- Created by: Burt Wheeler Sharon Sussman
- Presented by: Mark Long
- Country of origin: United States
- No. of seasons: 1

Production
- Running time: 30 minutes

Original release
- Network: Fox 5
- Release: September 5, 1999 – September 2000

= Pressure 1 =

Pressure 1 was a game show targeted at teenagers and preteens. Hosted by Mark Long, the series aired in weekly syndication for one season, from Fall 1999 to Spring 2000, with reruns continuing until September. Produced by Wheeler-Sussman Productions and distributed by Hearst-Argyle Television, the program was taped at the studios of WCVB-TV in Boston.

The series was offered as one of two series named Pressure in an hour-long block. Its companion series, Pressure 2, was actually heavily edited reruns of the 1997-98 game show Peer Pressure.

==Gameplay==
Unlike its parent show, Pressure 1 was based on general trivia. The only similarities between the two were the shared logo and theme song. At the end of each round, a clip was shown of the eliminated player telling the viewers their most embarrassing moment, referred to as the "Wall of Shame".

===Round 1 (Four's a Crowd)===
The four contestants competed in answering questions, with the round ending after three of the four players had each correctly answered two questions; the remaining player was eliminated (hence the round's name).

===Round 2 (Take That!)===
The remaining three players competed in another round of questions sitting in chairs (one red,one orange, and one blue), which began with the first player to win a spot in that round choosing one of two possible categories to answer a question in, then giving the remaining category to his/her opponents for them to buzz in and answer. The player that answered correctly would then be given a choice of two categories to play, with the other two players trying their luck at the remaining category, and so on for the remainder of the round.
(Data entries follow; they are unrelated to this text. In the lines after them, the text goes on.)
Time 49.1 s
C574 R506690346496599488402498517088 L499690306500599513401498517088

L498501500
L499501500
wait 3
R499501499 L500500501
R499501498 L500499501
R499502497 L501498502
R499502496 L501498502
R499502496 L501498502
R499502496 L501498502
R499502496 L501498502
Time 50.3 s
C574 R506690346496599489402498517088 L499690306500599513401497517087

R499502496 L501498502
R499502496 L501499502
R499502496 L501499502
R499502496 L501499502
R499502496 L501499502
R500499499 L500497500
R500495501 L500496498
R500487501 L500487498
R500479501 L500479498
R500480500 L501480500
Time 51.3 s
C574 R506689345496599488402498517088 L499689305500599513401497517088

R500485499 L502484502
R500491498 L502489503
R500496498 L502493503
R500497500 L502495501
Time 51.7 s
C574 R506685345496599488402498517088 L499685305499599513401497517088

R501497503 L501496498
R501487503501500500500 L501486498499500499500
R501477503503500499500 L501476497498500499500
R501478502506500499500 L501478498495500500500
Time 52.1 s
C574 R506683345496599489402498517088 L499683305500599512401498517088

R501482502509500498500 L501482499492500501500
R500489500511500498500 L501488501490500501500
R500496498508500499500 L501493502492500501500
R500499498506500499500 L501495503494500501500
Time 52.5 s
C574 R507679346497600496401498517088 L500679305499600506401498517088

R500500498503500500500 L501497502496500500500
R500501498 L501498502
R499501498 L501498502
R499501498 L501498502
Correct answers were worth 10 points each, and when time expired, the lowest-scoring contestant was eliminated.

===Round 3 (Pressure Cooker)===
After the end of general play, the two finalists would face off in a "lightning round" in which they had to answer five questions in 60 seconds. Whoever answered them in the fastest time, or whoever answered the most questions correctly, won the game and a prize package. Both players received the same questions; the contestant playing second was sequestered in an isolation booth so that he could not hear the questions or answers.